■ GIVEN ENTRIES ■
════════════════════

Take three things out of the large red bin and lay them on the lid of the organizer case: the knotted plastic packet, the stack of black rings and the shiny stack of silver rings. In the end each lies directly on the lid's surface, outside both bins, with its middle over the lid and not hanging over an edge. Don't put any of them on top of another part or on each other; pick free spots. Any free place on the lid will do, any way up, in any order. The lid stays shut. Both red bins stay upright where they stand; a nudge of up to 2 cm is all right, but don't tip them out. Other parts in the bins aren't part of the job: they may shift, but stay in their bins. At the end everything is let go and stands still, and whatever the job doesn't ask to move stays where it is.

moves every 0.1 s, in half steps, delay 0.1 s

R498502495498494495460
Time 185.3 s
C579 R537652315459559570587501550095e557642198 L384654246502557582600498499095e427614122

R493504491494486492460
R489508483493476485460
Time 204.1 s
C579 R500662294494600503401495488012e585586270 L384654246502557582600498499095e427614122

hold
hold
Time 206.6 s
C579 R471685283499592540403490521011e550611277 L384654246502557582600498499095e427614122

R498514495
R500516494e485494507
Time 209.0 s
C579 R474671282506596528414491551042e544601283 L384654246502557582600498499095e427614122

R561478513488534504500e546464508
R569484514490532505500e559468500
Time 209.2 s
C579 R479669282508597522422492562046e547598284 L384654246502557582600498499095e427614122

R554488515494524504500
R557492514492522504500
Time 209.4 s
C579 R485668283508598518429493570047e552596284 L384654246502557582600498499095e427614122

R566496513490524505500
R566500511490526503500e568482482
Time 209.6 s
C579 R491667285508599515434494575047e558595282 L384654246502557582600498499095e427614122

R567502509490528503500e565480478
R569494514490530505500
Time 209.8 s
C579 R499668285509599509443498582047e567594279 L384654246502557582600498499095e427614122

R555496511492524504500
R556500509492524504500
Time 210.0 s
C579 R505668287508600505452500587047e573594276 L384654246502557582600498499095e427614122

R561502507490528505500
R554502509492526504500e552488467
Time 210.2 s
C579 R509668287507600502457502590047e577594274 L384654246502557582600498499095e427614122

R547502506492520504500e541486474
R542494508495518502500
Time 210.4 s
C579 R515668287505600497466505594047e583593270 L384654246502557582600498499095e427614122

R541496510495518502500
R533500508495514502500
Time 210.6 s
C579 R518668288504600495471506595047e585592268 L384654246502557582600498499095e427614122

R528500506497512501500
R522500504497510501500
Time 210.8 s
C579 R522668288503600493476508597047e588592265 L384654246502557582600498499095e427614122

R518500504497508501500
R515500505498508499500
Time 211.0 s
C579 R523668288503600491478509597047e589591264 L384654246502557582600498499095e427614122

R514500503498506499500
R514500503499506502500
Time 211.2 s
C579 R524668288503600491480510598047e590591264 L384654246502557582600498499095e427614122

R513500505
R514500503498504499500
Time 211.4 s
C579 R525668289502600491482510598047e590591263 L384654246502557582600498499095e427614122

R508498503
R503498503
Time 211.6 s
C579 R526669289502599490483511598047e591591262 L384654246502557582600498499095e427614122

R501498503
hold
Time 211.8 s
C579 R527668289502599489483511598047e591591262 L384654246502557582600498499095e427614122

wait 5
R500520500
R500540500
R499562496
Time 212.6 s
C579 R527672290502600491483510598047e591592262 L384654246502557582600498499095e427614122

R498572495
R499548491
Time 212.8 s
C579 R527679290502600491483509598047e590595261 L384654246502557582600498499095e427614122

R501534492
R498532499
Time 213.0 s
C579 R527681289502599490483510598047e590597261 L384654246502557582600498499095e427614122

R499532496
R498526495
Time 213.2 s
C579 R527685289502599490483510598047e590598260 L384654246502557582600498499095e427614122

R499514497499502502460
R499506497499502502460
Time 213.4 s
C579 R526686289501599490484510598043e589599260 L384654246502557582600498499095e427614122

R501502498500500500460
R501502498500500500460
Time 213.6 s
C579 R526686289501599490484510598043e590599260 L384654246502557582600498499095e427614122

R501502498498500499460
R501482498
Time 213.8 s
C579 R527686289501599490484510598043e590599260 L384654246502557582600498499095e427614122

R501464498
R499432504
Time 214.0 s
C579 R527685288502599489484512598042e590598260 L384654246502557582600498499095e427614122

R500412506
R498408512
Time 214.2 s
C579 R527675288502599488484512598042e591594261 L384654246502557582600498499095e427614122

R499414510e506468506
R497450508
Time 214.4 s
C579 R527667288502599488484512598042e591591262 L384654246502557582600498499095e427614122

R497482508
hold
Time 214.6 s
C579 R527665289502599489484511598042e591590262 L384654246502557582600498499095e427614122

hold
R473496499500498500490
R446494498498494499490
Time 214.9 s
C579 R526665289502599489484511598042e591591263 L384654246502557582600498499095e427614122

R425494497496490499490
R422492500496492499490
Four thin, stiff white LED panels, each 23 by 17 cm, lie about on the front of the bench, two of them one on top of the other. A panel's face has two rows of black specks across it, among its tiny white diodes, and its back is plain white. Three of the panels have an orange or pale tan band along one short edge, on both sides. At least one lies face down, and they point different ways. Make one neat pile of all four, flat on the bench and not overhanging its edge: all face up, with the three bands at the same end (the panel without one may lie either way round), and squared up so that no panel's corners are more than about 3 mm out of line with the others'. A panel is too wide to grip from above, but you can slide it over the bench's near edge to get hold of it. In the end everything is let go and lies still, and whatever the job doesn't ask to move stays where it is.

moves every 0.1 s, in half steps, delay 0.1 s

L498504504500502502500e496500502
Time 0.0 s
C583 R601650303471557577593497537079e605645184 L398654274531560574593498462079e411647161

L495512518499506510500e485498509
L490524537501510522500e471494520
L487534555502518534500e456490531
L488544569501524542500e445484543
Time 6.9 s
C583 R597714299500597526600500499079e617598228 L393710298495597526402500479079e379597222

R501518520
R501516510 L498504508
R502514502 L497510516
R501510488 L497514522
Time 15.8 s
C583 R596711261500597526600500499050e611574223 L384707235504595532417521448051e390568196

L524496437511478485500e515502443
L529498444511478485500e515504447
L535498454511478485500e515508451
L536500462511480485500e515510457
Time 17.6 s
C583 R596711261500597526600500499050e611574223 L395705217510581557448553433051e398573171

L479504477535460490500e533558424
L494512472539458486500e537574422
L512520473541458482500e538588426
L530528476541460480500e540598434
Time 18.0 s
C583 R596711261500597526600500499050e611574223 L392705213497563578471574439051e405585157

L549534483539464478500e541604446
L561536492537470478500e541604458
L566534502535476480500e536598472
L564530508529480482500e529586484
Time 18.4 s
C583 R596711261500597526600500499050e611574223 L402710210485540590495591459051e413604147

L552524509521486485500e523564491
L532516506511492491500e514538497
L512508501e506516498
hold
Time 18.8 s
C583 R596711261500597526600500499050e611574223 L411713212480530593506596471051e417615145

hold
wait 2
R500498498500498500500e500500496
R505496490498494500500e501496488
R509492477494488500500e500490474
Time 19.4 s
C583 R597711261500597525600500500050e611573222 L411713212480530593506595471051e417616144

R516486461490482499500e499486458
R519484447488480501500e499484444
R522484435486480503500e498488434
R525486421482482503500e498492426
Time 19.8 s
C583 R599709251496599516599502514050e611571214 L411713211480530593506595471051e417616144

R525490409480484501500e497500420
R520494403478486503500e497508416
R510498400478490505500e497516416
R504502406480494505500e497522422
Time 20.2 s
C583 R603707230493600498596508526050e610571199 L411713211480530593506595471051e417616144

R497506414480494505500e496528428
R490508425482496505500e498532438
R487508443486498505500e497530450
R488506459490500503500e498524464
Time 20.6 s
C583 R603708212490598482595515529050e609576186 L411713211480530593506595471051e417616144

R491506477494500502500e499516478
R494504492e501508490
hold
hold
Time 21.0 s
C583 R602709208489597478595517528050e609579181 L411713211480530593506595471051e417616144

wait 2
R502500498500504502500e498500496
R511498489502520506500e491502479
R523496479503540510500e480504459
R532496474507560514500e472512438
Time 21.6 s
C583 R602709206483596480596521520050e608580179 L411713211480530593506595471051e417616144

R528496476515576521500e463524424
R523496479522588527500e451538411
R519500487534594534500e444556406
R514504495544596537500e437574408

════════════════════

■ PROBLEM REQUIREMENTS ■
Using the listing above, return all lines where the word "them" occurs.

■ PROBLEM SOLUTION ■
Take three things out of the large red bin and lay them on the lid of the organizer case: the knotted plastic packet, the stack of black rings and the shiny stack of silver rings. In the end each lies directly on the lid's surface, outside both bins, with its middle over the lid and not hanging over an edge. Don't put any of them on top of another part or on each other; pick free spots. Any free place on the lid will do, any way up, in any order. The lid stays shut. Both red bins stay upright where they stand; a nudge of up to 2 cm is all right, but don't tip them out. Other parts in the bins aren't part of the job: they may shift, but stay in their bins. At the end everything is let go and stands still, and whatever the job doesn't ask to move stays where it is.
Four thin, stiff white LED panels, each 23 by 17 cm, lie about on the front of the bench, two of them one on top of the other. A panel's face has two rows of black specks across it, among its tiny white diodes, and its back is plain white. Three of the panels have an orange or pale tan band along one short edge, on both sides. At least one lies face down, and they point different ways. Make one neat pile of all four, flat on the bench and not overhanging its edge: all face up, with the three bands at the same end (the panel without one may lie either way round), and squared up so that no panel's corners are more than about 3 mm out of line with the others'. A panel is too wide to grip from above, but you can slide it over the bench's near edge to get hold of it. In the end everything is let go and lies still, and whatever the job doesn't ask to move stays where it is.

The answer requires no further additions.